First you define the basic structure of a plot you want.
Next, you can add options to create new layers on the graph.
They used to say “imagine it’s a projector with transparency sheets” but … that reference is getting old!
Mostly, I just think this plus this plus that

# most important library load 
library(ggplot2)

How `ggplot2` works

Notably, ggplot2 generally wants data in long format
- Wide: one row per “participant”
- Long: one column per variable
Data restructuring isn’t that much fun
See code below on how I did this, but beyond the scope today

# library to pivot
library(tidyr)

# cleaning up the data into long format
# cleaning up columns to graph 
DF_long <- DF %>% 
  select(Farm, Variety, Trap, Latitude:`8/14/2022`) %>% 
  mutate(across(`6/17/2022`:`8/14/2022`, as.character)) %>% 
  pivot_longer(cols = -c(Farm, Variety, Trap, Latitude, Longitude), 
               names_to = "Date", 
               values_to = "Count") %>% 
  mutate(Count = as.numeric(Count)) %>% 
  filter(!is.na(Count)) %>% 
  mutate(Month = substr(Date, 1, 1)) %>% 
  mutate(Month = factor(Month, 
                        levels = c(6,7,8),
                        labels = c("June", "July", "August"))) %>% 
  mutate(Date = as.Date(Date, format = "%m/%d/%Y"))

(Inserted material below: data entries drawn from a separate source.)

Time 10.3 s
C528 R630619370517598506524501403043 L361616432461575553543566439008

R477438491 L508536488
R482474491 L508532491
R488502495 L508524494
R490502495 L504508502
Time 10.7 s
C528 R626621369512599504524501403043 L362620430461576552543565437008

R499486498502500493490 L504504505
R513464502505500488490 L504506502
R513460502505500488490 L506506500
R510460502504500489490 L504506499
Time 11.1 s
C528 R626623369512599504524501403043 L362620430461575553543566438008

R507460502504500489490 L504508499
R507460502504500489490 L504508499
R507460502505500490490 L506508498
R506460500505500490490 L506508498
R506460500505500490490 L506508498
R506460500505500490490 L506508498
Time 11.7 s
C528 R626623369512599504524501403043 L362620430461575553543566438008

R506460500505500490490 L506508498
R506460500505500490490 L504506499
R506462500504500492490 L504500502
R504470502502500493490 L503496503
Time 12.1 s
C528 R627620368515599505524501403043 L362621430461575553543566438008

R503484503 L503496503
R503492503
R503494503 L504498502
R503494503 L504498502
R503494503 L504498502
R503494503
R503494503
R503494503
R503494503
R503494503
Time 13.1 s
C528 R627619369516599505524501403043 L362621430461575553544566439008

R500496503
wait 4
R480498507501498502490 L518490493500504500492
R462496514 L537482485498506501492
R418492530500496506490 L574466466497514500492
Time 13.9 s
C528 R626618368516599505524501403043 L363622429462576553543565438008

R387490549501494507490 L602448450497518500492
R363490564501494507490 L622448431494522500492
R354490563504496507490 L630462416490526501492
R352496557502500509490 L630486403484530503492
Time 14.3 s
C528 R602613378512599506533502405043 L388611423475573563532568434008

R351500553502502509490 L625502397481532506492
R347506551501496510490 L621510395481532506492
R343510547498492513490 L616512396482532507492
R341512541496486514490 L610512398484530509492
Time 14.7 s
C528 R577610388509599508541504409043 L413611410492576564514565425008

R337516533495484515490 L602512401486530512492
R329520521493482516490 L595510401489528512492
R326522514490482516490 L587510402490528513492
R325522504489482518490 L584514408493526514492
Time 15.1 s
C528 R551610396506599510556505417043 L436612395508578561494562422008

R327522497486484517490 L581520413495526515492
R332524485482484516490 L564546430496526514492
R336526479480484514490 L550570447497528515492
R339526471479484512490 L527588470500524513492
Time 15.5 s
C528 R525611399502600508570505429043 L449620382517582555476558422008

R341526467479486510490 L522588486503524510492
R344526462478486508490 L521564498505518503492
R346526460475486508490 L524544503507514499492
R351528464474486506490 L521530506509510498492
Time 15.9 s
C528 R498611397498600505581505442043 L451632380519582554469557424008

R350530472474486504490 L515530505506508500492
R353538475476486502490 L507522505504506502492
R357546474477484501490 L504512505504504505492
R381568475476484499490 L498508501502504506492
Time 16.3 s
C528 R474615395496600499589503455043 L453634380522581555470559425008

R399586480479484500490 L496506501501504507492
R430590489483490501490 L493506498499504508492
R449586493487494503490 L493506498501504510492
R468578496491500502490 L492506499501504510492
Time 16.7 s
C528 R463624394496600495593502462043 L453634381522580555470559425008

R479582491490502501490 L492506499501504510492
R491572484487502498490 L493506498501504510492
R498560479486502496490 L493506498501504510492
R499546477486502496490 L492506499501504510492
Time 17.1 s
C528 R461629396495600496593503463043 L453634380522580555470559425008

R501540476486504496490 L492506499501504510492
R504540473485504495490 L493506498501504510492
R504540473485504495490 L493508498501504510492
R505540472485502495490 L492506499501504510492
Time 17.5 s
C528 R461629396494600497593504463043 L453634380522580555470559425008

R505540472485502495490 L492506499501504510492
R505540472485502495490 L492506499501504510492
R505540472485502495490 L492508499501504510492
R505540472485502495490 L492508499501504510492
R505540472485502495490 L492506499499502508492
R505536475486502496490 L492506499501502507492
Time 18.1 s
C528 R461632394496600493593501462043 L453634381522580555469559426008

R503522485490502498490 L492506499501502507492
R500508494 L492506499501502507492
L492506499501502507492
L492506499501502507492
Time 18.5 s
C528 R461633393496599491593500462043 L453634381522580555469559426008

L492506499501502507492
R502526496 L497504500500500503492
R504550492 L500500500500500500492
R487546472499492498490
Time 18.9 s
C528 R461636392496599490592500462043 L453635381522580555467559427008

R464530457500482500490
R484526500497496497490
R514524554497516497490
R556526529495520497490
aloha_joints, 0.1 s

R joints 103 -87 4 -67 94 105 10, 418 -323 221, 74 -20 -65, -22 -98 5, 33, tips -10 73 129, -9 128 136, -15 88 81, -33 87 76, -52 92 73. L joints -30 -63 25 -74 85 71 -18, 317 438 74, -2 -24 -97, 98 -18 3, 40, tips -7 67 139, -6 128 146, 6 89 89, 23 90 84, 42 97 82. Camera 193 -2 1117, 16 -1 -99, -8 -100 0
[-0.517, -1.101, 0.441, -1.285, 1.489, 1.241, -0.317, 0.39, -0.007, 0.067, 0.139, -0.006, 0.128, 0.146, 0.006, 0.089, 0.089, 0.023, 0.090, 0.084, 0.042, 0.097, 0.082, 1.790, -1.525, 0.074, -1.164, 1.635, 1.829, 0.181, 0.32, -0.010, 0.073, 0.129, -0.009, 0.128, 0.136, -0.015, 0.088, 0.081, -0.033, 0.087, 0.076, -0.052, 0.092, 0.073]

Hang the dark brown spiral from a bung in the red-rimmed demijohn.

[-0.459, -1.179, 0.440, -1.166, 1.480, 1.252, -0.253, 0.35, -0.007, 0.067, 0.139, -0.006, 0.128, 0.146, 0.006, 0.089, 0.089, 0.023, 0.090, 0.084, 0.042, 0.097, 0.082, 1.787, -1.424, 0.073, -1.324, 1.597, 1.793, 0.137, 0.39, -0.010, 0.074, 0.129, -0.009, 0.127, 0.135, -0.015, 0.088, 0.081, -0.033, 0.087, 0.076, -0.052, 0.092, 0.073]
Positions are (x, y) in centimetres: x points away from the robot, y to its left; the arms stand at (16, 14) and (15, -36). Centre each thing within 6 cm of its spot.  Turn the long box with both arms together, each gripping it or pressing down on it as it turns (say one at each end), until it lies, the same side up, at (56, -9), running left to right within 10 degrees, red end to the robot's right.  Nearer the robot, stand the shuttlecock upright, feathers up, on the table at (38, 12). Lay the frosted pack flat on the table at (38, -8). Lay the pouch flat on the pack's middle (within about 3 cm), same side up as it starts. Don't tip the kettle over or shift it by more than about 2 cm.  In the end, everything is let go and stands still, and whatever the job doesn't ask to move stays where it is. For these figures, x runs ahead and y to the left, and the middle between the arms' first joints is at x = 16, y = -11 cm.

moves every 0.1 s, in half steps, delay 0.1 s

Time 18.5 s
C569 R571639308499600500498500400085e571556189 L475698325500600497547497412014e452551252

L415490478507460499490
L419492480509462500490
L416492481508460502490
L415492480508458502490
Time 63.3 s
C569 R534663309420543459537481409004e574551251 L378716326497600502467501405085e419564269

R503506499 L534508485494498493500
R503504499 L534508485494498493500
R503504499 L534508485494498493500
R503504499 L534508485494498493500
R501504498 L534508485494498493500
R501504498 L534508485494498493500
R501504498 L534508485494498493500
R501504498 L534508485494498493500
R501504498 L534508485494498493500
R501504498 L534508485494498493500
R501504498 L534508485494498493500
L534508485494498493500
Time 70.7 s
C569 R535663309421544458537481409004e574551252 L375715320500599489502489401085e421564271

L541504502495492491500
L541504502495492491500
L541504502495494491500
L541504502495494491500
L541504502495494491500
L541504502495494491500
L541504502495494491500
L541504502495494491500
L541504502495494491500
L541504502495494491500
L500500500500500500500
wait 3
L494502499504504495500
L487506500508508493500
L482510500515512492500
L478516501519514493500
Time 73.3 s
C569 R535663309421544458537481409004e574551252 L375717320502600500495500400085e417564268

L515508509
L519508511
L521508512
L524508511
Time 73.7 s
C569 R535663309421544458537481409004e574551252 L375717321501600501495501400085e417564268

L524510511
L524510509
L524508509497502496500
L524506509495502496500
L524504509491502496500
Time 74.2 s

## Warning: There was 1 warning in `mutate()`.
## ℹ In argument: `Count = as.numeric(Count)`.
## Caused by warning:
## ! NAs introduced by coercion

# what's in the data 
flextable(head(DF_long))

Farm	Variety	Trap	Latitude	Longitude	Date	Count	Month
AG	GN	1	41.96022	103.6856	2022-06-20	0	June
AG	GN	1	41.96022	103.6856	2022-06-22	0	June
AG	GN	1	41.96022	103.6856	2022-06-24	0	June
AG	GN	1	41.96022	103.6856	2022-06-28	0	June
AG	GN	1	41.96022	103.6856	2022-06-30	2	June
AG	GN	1	41.96022	103.6856	2022-07-05	1	July

Bar Graphs

Are there average differences in trap by farm?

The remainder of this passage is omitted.